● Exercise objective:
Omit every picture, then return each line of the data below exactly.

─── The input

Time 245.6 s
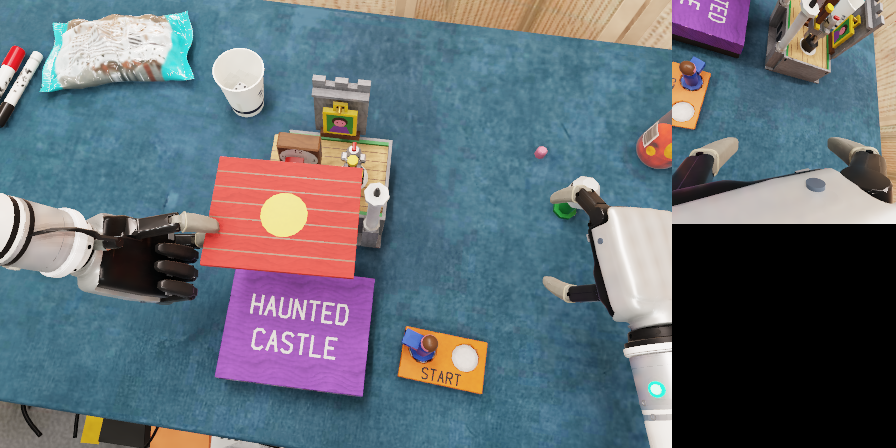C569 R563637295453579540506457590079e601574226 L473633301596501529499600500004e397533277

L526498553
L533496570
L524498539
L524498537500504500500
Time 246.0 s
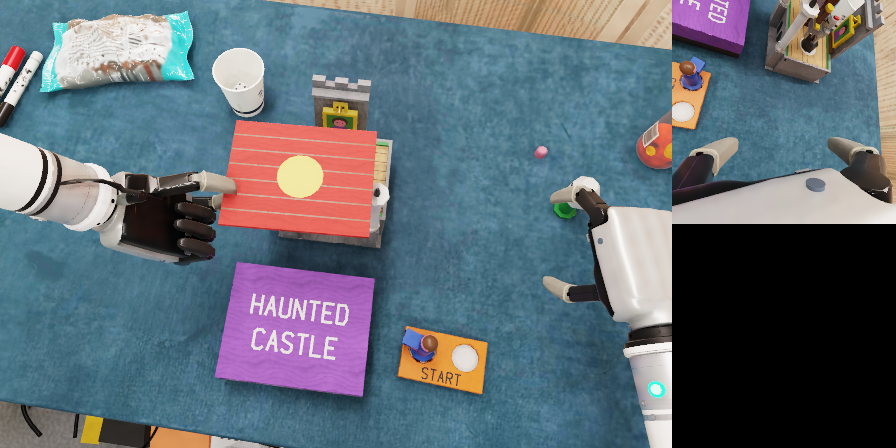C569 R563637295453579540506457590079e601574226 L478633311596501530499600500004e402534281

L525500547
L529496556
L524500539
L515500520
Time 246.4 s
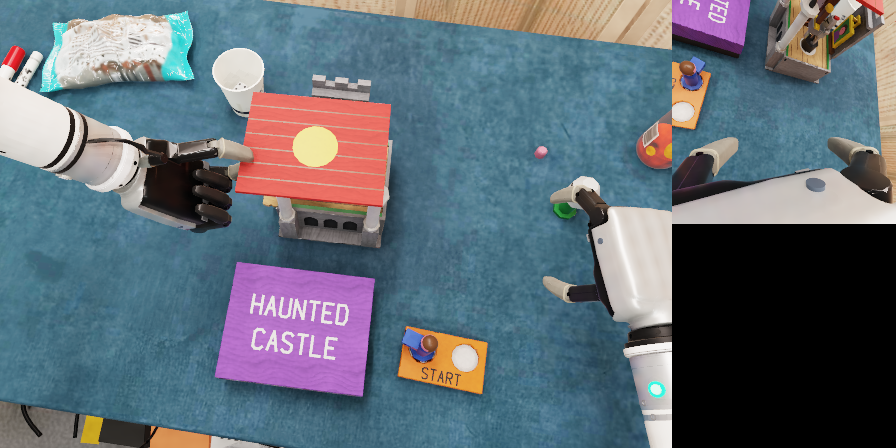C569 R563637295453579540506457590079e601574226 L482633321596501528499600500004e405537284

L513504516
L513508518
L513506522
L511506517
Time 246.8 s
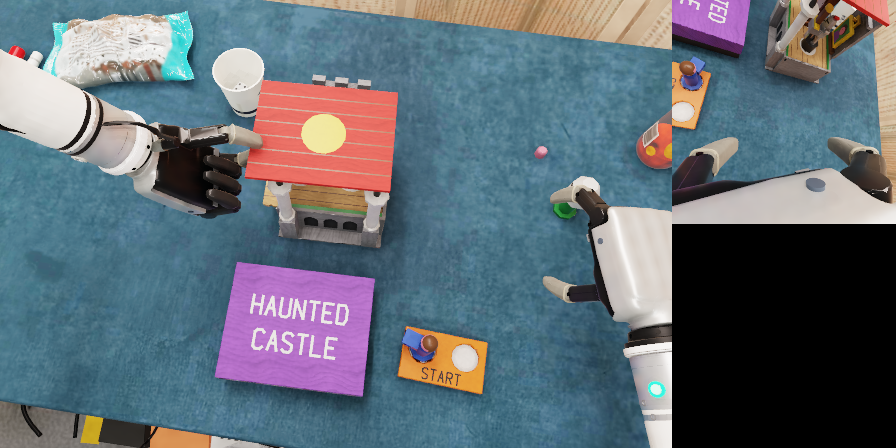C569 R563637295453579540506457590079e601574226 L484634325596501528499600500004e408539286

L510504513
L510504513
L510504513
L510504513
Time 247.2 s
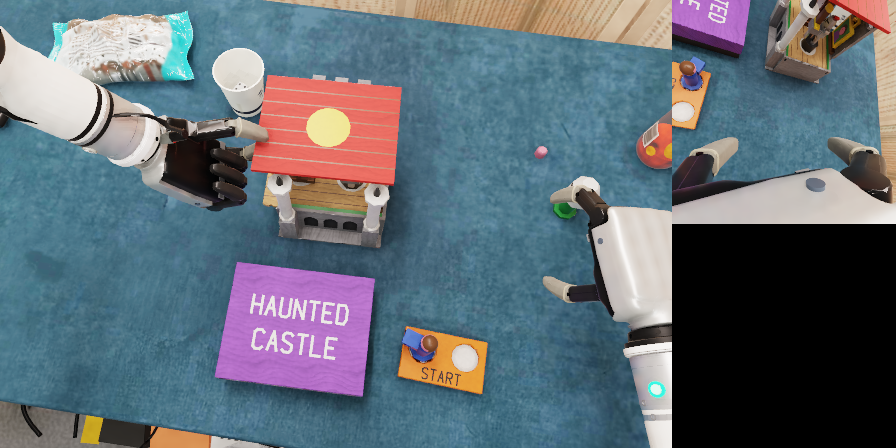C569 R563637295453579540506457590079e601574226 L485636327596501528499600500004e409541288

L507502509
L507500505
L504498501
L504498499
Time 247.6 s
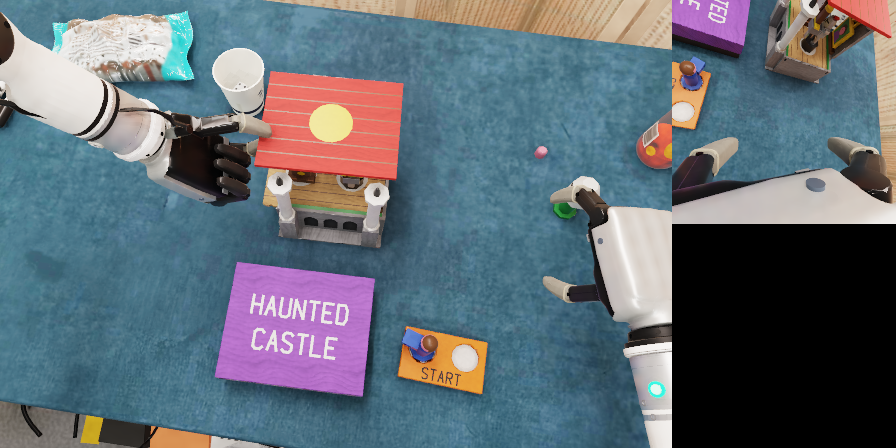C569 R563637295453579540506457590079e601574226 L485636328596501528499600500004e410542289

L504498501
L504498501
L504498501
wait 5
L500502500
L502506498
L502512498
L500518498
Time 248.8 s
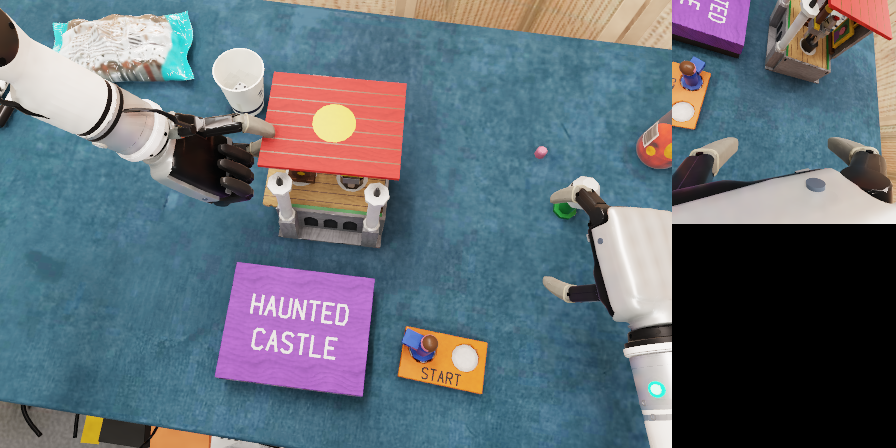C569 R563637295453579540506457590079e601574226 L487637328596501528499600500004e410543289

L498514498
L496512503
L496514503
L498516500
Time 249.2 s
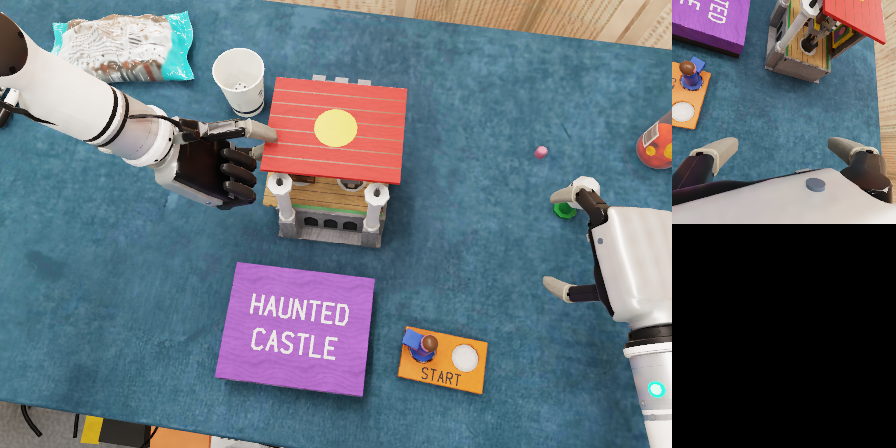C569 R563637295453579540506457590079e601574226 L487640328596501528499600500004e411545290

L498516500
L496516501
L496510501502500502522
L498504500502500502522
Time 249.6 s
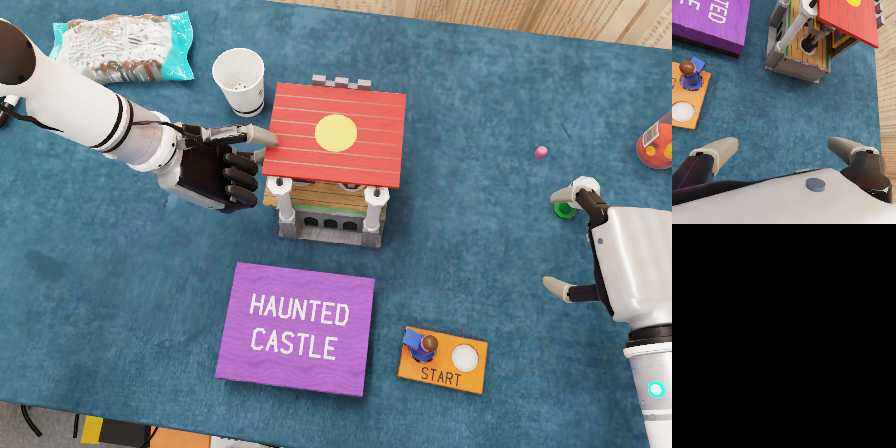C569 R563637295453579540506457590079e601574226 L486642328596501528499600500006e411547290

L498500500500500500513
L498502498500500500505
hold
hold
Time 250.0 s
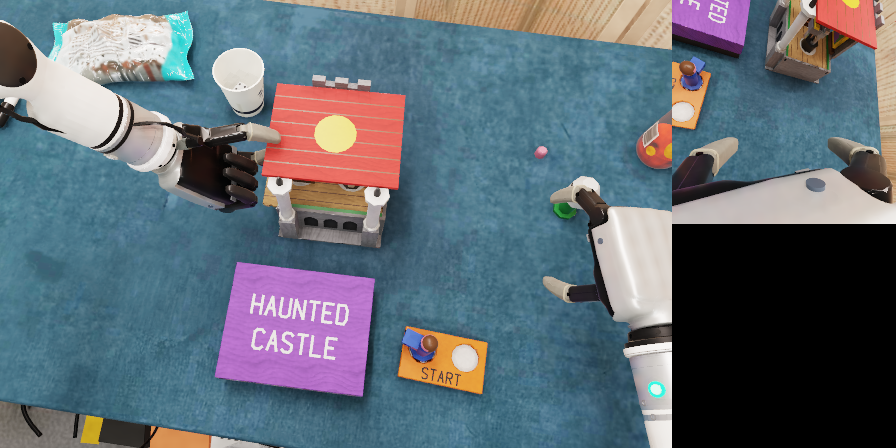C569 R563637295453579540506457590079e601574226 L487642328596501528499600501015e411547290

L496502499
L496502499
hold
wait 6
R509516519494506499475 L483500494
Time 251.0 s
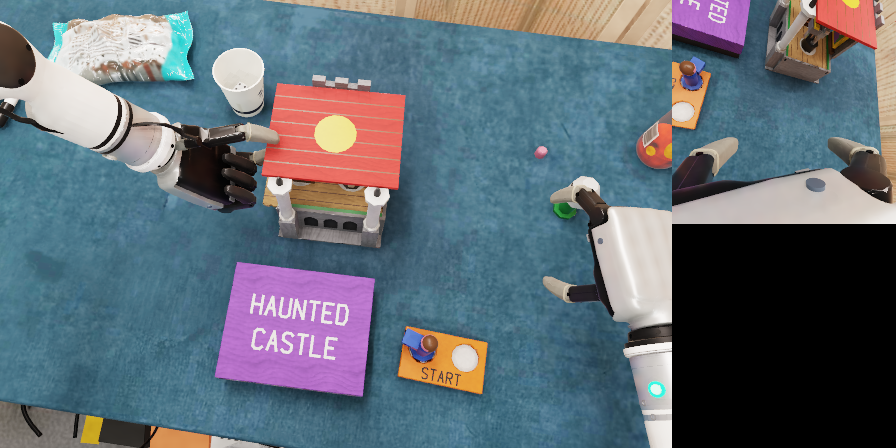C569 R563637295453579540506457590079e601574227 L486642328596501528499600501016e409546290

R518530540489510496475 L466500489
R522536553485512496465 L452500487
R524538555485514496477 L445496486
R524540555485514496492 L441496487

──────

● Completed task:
Time 245.6 s
C569 R563637295453579540506457590079e601574226 L473633301596501529499600500004e397533277

L526498553
L533496570
L524498539
L524498537500504500500
Time 246.0 s
C569 R563637295453579540506457590079e601574226 L478633311596501530499600500004e402534281

L525500547
L529496556
L524500539
L515500520
Time 246.4 s
C569 R563637295453579540506457590079e601574226 L482633321596501528499600500004e405537284

L513504516
L513508518
L513506522
L511506517
Time 246.8 s
C569 R563637295453579540506457590079e601574226 L484634325596501528499600500004e408539286

L510504513
L510504513
L510504513
L510504513
Time 247.2 s
C569 R563637295453579540506457590079e601574226 L485636327596501528499600500004e409541288

L507502509
L507500505
L504498501
L504498499
Time 247.6 s
C569 R563637295453579540506457590079e601574226 L485636328596501528499600500004e410542289

L504498501
L504498501
L504498501
wait 5
L500502500
L502506498
L502512498
L500518498
Time 248.8 s
C569 R563637295453579540506457590079e601574226 L487637328596501528499600500004e410543289

L498514498
L496512503
L496514503
L498516500
Time 249.2 s
C569 R563637295453579540506457590079e601574226 L487640328596501528499600500004e411545290

L498516500
L496516501
L496510501502500502522
L498504500502500502522
Time 249.6 s
C569 R563637295453579540506457590079e601574226 L486642328596501528499600500006e411547290

L498500500500500500513
L498502498500500500505
hold
hold
Time 250.0 s
C569 R563637295453579540506457590079e601574226 L487642328596501528499600501015e411547290

L496502499
L496502499
hold
wait 6
R509516519494506499475 L483500494
Time 251.0 s
C569 R563637295453579540506457590079e601574227 L486642328596501528499600501016e409546290

R518530540489510496475 L466500489
R522536553485512496465 L452500487
R524538555485514496477 L445496486
R524540555485514496492 L441496487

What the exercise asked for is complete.